Descobriram, segundo um blog, que há relações entre a desesperança e o crescimento e endurecimento das paredes das artérias em mulheres de meia idade que, fora disso, são saudáveis. Outra função importante de dimensões psicológicas aparece entre as pessoas que tiveram derrames. A apatia, não sentir emoções e não ter vontade de fazer coisas, de realizar projetos, também dificulta a recuperação depois de um derrame. As duas pesquisas foram publicadas na revista Stroke: Journal of the American Heart Association.

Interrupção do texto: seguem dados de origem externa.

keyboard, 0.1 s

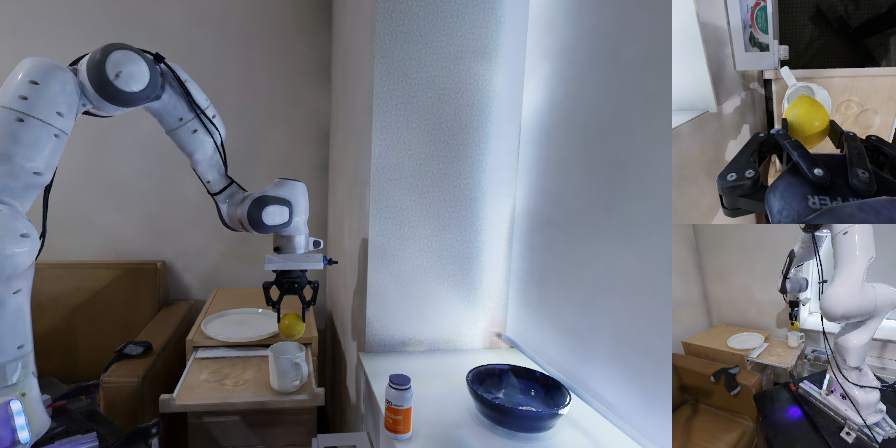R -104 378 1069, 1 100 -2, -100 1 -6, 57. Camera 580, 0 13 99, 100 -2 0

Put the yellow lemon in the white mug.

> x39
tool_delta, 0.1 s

O pensamento negativo e a sensação de inutilidade prejudicam as artérias, independentemente da depressão e de outros fatores psicológicos associados à depressão. Freqüentemente, essas sensações estão presentes antes das mulheres apresentarem os primeiros sintomas de doenças cardiovasculares. A associação é linear: tanto maior a desesperança, maior a grossura da carótida. A grossura nas desesperançadas era de. Aproximadamente, 0,02 milímetros a mais. As artérias das mulheres mais desesperançadas eram nada menos do que 0,06 mm mais grossas. A grossura das artérias é um importante fator de risco para os derrames. Note-se que essas diferenças permaneciam depois de controlados fatores conhecidos que influenciam o risco cardiovascular: idade, raça, renda (classe social). E a depressão também.
Pesquisas anteriores demonstraram o impacto da desesperança sobre a resposta cardiovascular em homens que já tinham doenças cardiovasculares. Essa pesquisa mostra que a associação está presente antes da doença aparecer, antes de apresentar sintomas clínicos.
Por sua vez, a apatia dificulta a recuperação após o derrame. As relações são claras: os mais apáticos tinham menor funcionalidade física, participavam menos de tudo o que tem que ver com as atividades da vida (que ajudam a recuperar o paciente) e saúde geralmente muito pior.
Esses estudos mostram que parte importante do tratamento e da prevenção de derrames e outras doenças cardiovasculares deve incluir projetos, participação, esperança de fazer alguma coisa. Não basta dar remédio e deixar num depósito…mesmo que seja sua própria casa.